When I deadlift or squat in it, I feel all my muscles engaged under the soft fabric. Strength training has surprised me in the softness I’ve found within it. Yes, you grind hard, push yourself, challenge your body, but there’s a delicateness to a lot of the movements, a quiet comfort in the minutes between sets while you let your body rest. Gray sweatpants and a big gay shirt are the perfect symbolic uniform for the job, functional and freeing. Something about wearing it reconnects me to my body. I can be femme and strong and gay and comfortable and hot and relaxed, all embodied in one outfit. I think a year ago, this outfit would have felt more like a costume than a uniform, like I was cosplaying something just out of reach. But now I feel a sense of belonging and comfort in the gym and in my body I never could have imagined before.
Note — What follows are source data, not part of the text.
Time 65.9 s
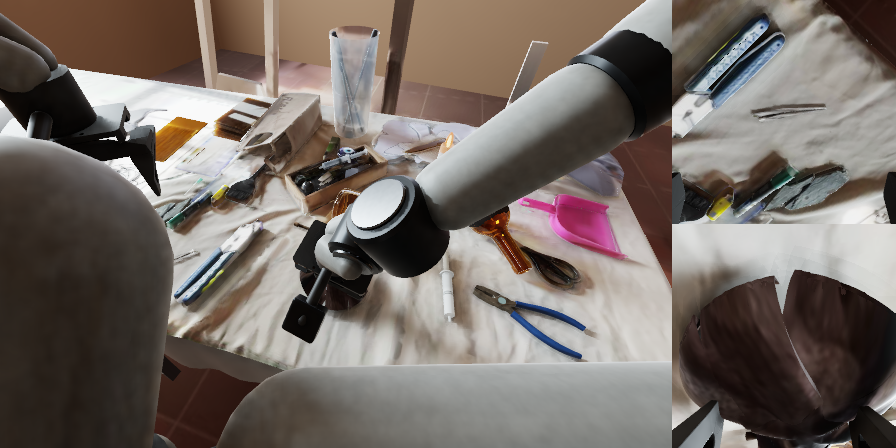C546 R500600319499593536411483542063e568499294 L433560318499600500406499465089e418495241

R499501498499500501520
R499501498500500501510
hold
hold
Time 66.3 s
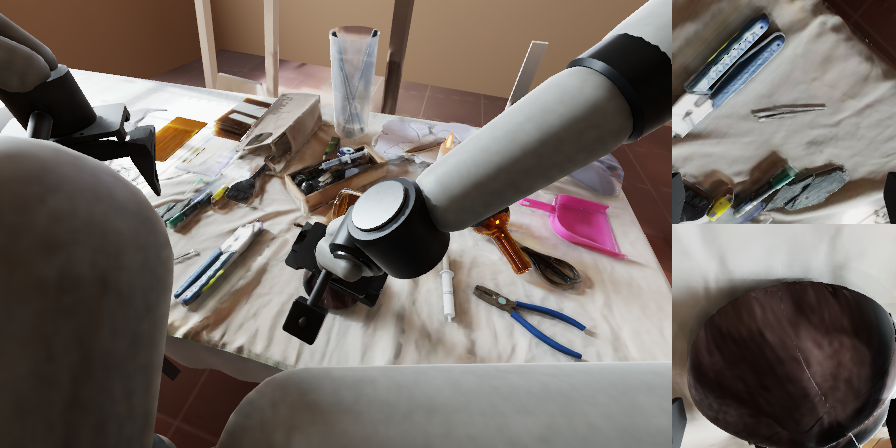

This resonated with me so hard!!! I had disordered eating all though my adolescence and early adulthood, but when I became an EMT and suddenly needed to pack on muscle to avoid injury, the combination of rigorous strength training and hanging out with meat heads (my colleges lol) punted me into the best relationship with food that I’ve had in my life. There’s something about wanting to take up more space and wanting to be strong instead of small that’s really effective
I love your writing, Kayla – you always write with such sensitivity and thoughtfulness. This resonated with me as a high femme, especially the exploration of strength and softness. Also, that Trixie Mattel shirt is SO cute?! Wishing you the best with your strength training and tennis journey!
my grey sweatpants are honored to have served such a meaningful role in this story
(also i love this! in general!)
Love this piece and Kayla you’re a fantastic writer – I’d suggest maybe adding a little content note at the top to let people know there’s brief discussion of disordered eating? It’s not super clear from the headline and caption for an article about grey sweatpants, and unfortunately one of the perks of Kayla being a good writer is that even the brief lines about ED behaviour were an absolute gut punch (which I personally enjoyed but am aware could be super triggering for unprepared people who just wanted to read about sweatpants!).